Читать книгу Secondary Metabolites of Medicinal Plants - Bharat Singh - Страница 41

Cell suspension culture studies of A. nobilis were established from friable callus Murashige and Skoog (MS) culture medium supplemented with 6-benzylaminopurine (BAP) and indole-3-butyric acid (IBA). Growth kinetic studies were conducted by adopting settled cell volume and fresh/dry cell weight method. Two culture systems were used as growth medium (MS) and production medium (modified M9 medium) for production of cell biomass and naphthaquinones. The experimental results revealed that incubation under dark period enhanced the production of cell biomass and naphthaquinones. In case of production medium, absence of Na₂SO₄ was not effective in increasing the production naphthaquinones but increased the level of naphthaquinones production in air-lift bioreactor (Malik et al. 2008; Gupta et al. 2014). Similarly, a Box–Behnken statistical design was established as a bioreactor, which increased the production of acetyl shikonin in A. nobilis (Subramaniam et al. 2015). Increased naphthaquinones production was reported in culture media supplemented with KH₂PO₄ and K₂HPO₄ rather than NaH₂PO₄. In situ extraction resulted in significantly higher yield of naphthoquinone derivatives than control, along with higher volumetric and specific productivities. High-performance liquid chromatography (HPLC) analysis revealed that acetyl shikonin synthesized as the major naphthoquinone derivative than other compounds (Kumar et al. 2011; Malik et al. 2016). The nutritional factors like as phosphate supplementation in medium was observed as one of the most important nutritional factor affecting yield of both cell biomass and naphthaquinones (Saito 1993). The M9 medium containing KH₂PO₄ as the phosphate source increased on yield of naphthaquinones (Fujita et al. 1981a,b).

The hairy root cultures provide an efficient method for increasing the production of shikonin in A. hispidissima. The nodal of plant material were infected with Agrobacterium rhizogenes followed for the development of hairy roots. The composition of medium was optimized for the induction of shikonin and found that RC medium showed rapid growth of cell biomass and induction of accumulation of shikonin. The production of shikonin was eightfold higher than control (Chaudhury and Pal 2010). The media combination was found to be the most suitable factor for induction of root cultures as well as shikonin production. Higher levels of IBA induced callusing from the roots. Some surprising results were also observed wherein roots were not submerged in the culture medium first, increased in length, and then started alkannin production. The synthesis alkannin occurred only in the upper surface of the roots tissue while synthesis was not reported in the inner surface in case of A. hispidissima (Bozan et al. 1999; Shekhawat 2012).

Deoxyalkannin, alkannin, acetylalkannin, isobutyryl alkannin, β-hydroxyisovalerylalkannin, 2″-(S)-α-methylbutyryl alkannin, propionyl alkannin, teracrylalkannin, and acetyl shikonin were isolated from A. euchroma in vitro cultures. Similarly, methyl jasmonate and 1-monoglyceryl oleate, palmitate and stearate were also isolated from this genus (Damianakos et al. 2012). Arnebacene and arnebidin, along with arnebin-7 and vanillic acid, were isolated from the A. hispidissima roots (Ahmed et al. 2014). The cell culture medium of A. euchroma was elicited with phenylalanine to increase the production of shikonin, acetyl shikonin, and isobutyryl shikonin. Phenylalanine is considered as a key factor of phenylpropanoid pathway and found that it induced cell proliferation to promote the production of compounds. Phenylalanine was induced the cell biomass production up to 12-fold and production of compounds up to eightfold (Syklowska-Baranek et al. 2012a).
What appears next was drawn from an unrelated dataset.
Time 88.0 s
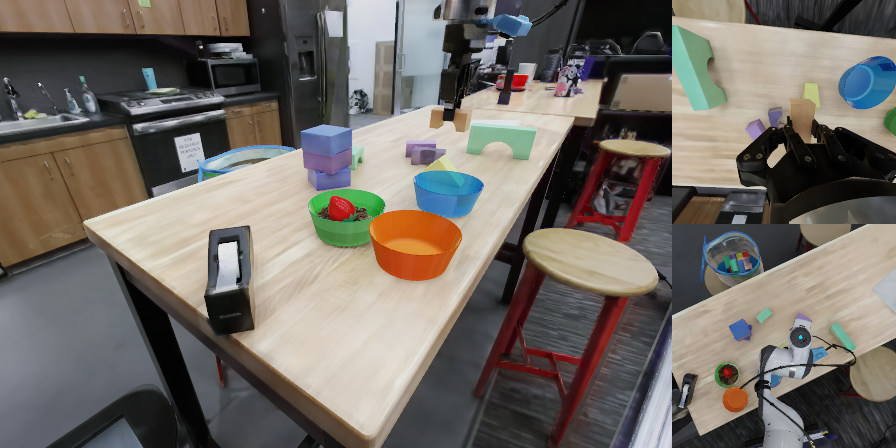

Elicitation studies of Rhizoctonia solani, methyl jasmonate, and salicylic acid were conducted for shikalkin production in A. euchroma callus. For the regeneration of callus, various types of explants (leaf, collar, and root) were inoculated onto LS medium. Maximum shikalkin biosynthesis was stimulated by White medium supplementing with indole-3-acetic acid (IAA) and kinetin. R. solani increased the pigment production by sevenfold higher than control. It is suggested that in polysaccharides of the fungal cells, a cascade of signaling induced the expression of genes those involved in the biosynthesis of shikalkin (Arghavani et al. 2015). Arnebia species in vitro culture research has been widely dedicated to improving shikonin production by application of various strategies, among them changing medium composition, addition of different elicitors, and various in situ extraction methods (Fu and Lu 1999; Ge et al. 2006; Chaudhury and Pal 2010; Kumar et al. 2011; Malik et al. 2011; Shekhawat and Shekhawat 2011).